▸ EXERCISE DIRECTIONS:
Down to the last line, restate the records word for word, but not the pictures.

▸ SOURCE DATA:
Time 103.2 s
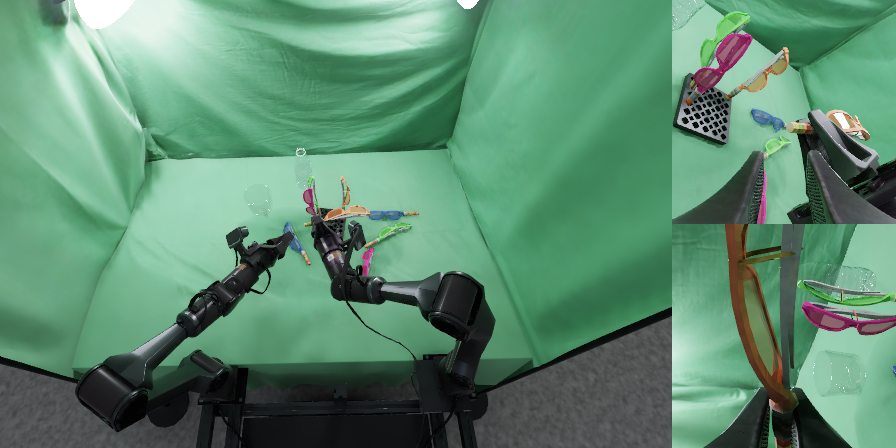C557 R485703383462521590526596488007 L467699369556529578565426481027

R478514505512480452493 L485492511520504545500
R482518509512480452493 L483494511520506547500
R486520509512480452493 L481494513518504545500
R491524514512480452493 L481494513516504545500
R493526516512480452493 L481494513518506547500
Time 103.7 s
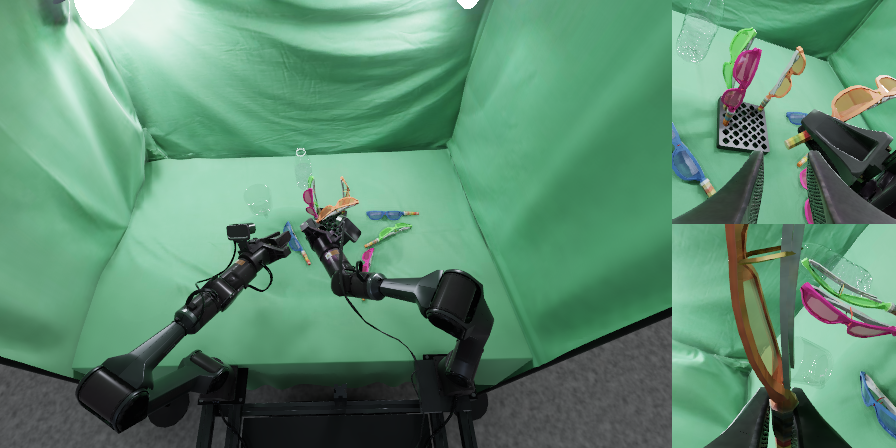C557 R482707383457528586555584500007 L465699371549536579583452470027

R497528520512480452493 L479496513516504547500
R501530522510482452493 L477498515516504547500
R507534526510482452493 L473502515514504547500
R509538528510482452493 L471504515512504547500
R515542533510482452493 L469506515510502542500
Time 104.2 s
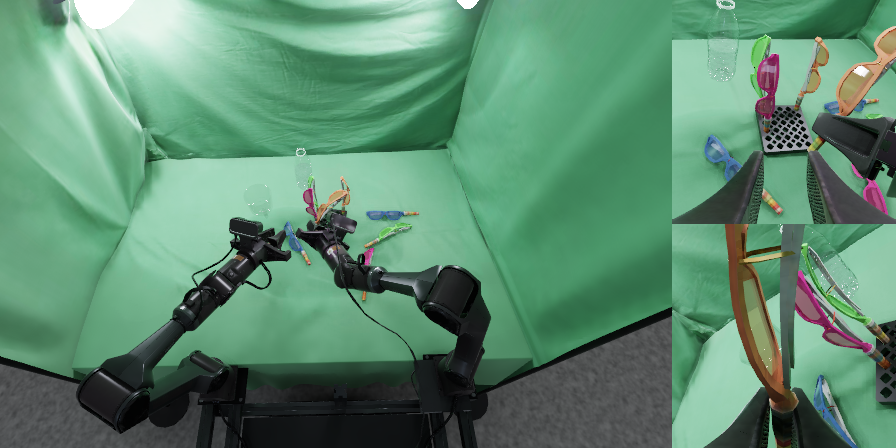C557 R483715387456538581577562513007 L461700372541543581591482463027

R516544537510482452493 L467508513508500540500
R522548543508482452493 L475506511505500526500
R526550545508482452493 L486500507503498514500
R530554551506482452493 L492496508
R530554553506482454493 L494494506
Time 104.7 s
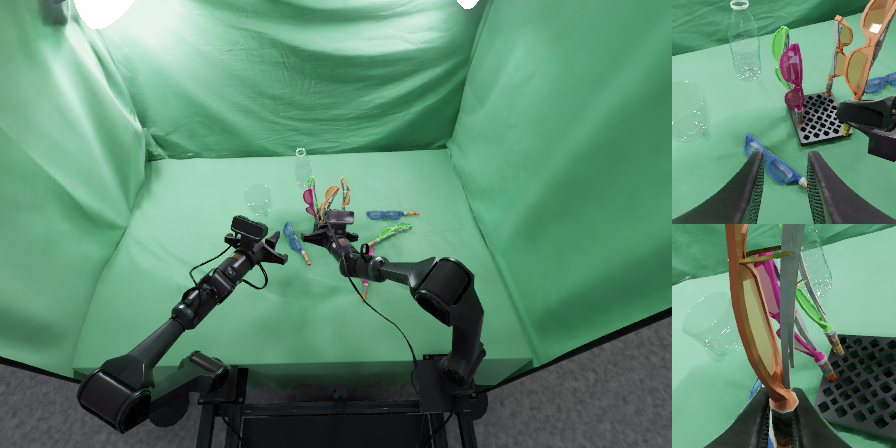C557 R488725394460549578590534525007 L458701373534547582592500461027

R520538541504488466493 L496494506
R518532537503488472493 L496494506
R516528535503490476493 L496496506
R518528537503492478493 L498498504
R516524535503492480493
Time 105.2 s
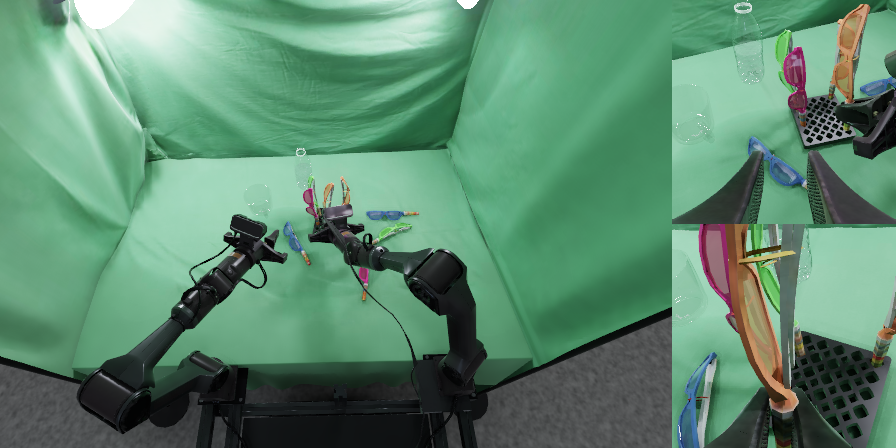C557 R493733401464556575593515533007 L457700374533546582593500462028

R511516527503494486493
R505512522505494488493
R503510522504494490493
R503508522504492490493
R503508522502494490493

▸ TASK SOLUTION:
Time 103.2 s
C557 R485703383462521590526596488007 L467699369556529578565426481027

R478514505512480452493 L485492511520504545500
R482518509512480452493 L483494511520506547500
R486520509512480452493 L481494513518504545500
R491524514512480452493 L481494513516504545500
R493526516512480452493 L481494513518506547500
Time 103.7 s
C557 R482707383457528586555584500007 L465699371549536579583452470027

R497528520512480452493 L479496513516504547500
R501530522510482452493 L477498515516504547500
R507534526510482452493 L473502515514504547500
R509538528510482452493 L471504515512504547500
R515542533510482452493 L469506515510502542500
Time 104.2 s
C557 R483715387456538581577562513007 L461700372541543581591482463027

R516544537510482452493 L467508513508500540500
R522548543508482452493 L475506511505500526500
R526550545508482452493 L486500507503498514500
R530554551506482452493 L492496508
R530554553506482454493 L494494506
Time 104.7 s
C557 R488725394460549578590534525007 L458701373534547582592500461027

R520538541504488466493 L496494506
R518532537503488472493 L496494506
R516528535503490476493 L496496506
R518528537503492478493 L498498504
R516524535503492480493
Time 105.2 s
C557 R493733401464556575593515533007 L457700374533546582593500462028

R511516527503494486493
R505512522505494488493
R503510522504494490493
R503508522504492490493
R503508522502494490493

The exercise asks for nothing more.